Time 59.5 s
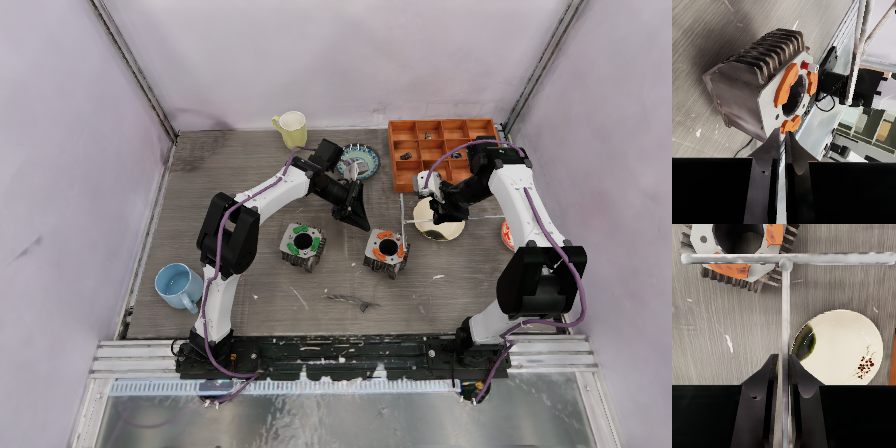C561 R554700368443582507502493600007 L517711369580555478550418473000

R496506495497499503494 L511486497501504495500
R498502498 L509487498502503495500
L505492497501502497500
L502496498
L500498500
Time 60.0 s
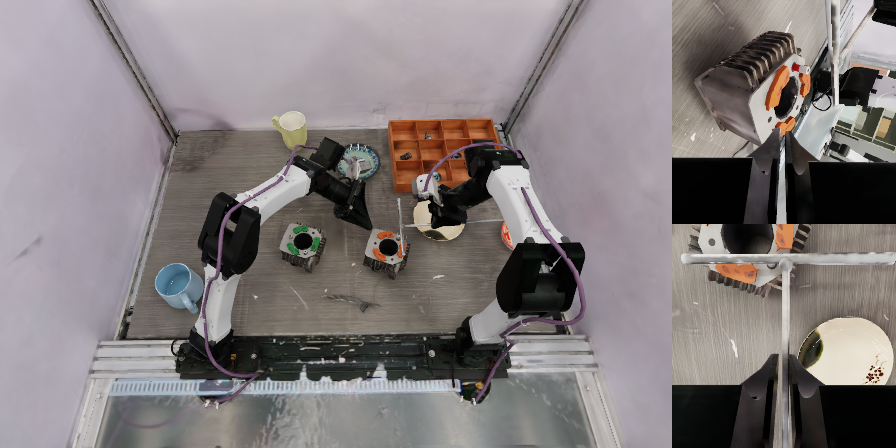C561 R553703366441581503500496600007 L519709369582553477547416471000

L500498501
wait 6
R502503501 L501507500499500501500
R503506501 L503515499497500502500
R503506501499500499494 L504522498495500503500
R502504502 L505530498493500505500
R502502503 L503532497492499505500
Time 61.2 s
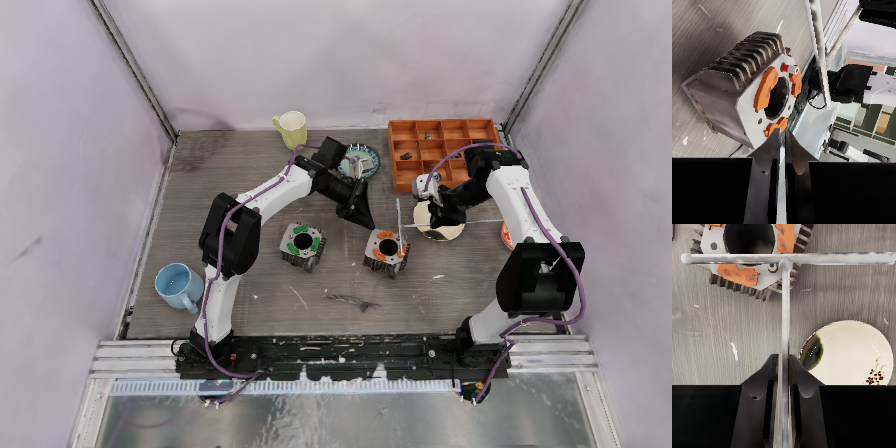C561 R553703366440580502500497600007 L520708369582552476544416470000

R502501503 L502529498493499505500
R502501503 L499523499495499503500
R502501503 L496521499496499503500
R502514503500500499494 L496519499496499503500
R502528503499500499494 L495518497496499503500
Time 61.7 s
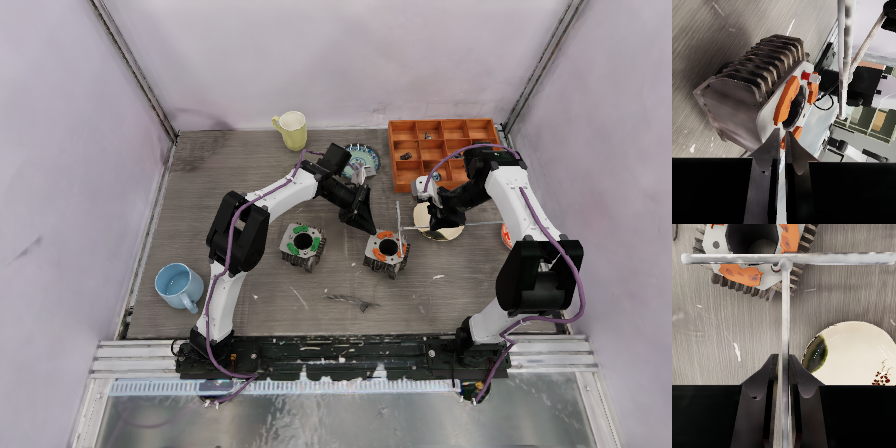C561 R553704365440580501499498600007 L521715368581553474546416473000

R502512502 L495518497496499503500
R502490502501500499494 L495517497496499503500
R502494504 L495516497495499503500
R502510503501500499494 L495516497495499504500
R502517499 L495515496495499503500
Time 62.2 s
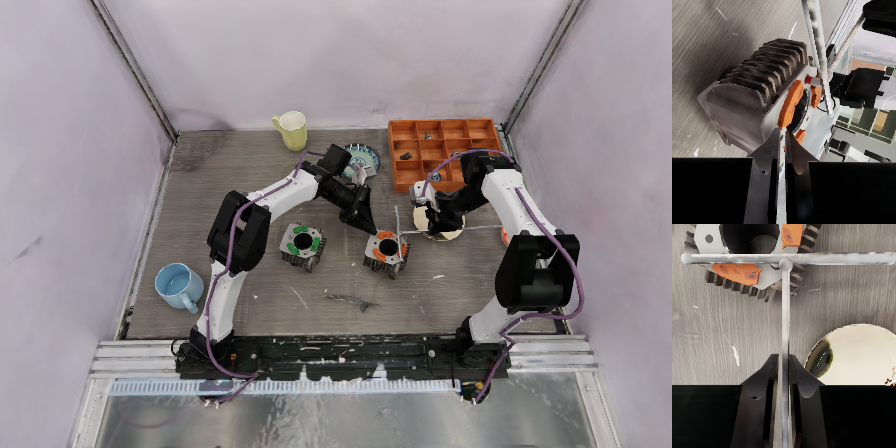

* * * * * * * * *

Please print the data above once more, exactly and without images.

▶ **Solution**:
Time 59.5 s
C561 R554700368443582507502493600007 L517711369580555478550418473000

R496506495497499503494 L511486497501504495500
R498502498 L509487498502503495500
L505492497501502497500
L502496498
L500498500
Time 60.0 s
C561 R553703366441581503500496600007 L519709369582553477547416471000

L500498501
wait 6
R502503501 L501507500499500501500
R503506501 L503515499497500502500
R503506501499500499494 L504522498495500503500
R502504502 L505530498493500505500
R502502503 L503532497492499505500
Time 61.2 s
C561 R553703366440580502500497600007 L520708369582552476544416470000

R502501503 L502529498493499505500
R502501503 L499523499495499503500
R502501503 L496521499496499503500
R502514503500500499494 L496519499496499503500
R502528503499500499494 L495518497496499503500
Time 61.7 s
C561 R553704365440580501499498600007 L521715368581553474546416473000

R502512502 L495518497496499503500
R502490502501500499494 L495517497496499503500
R502494504 L495516497495499503500
R502510503501500499494 L495516497495499504500
R502517499 L495515496495499503500
Time 62.2 s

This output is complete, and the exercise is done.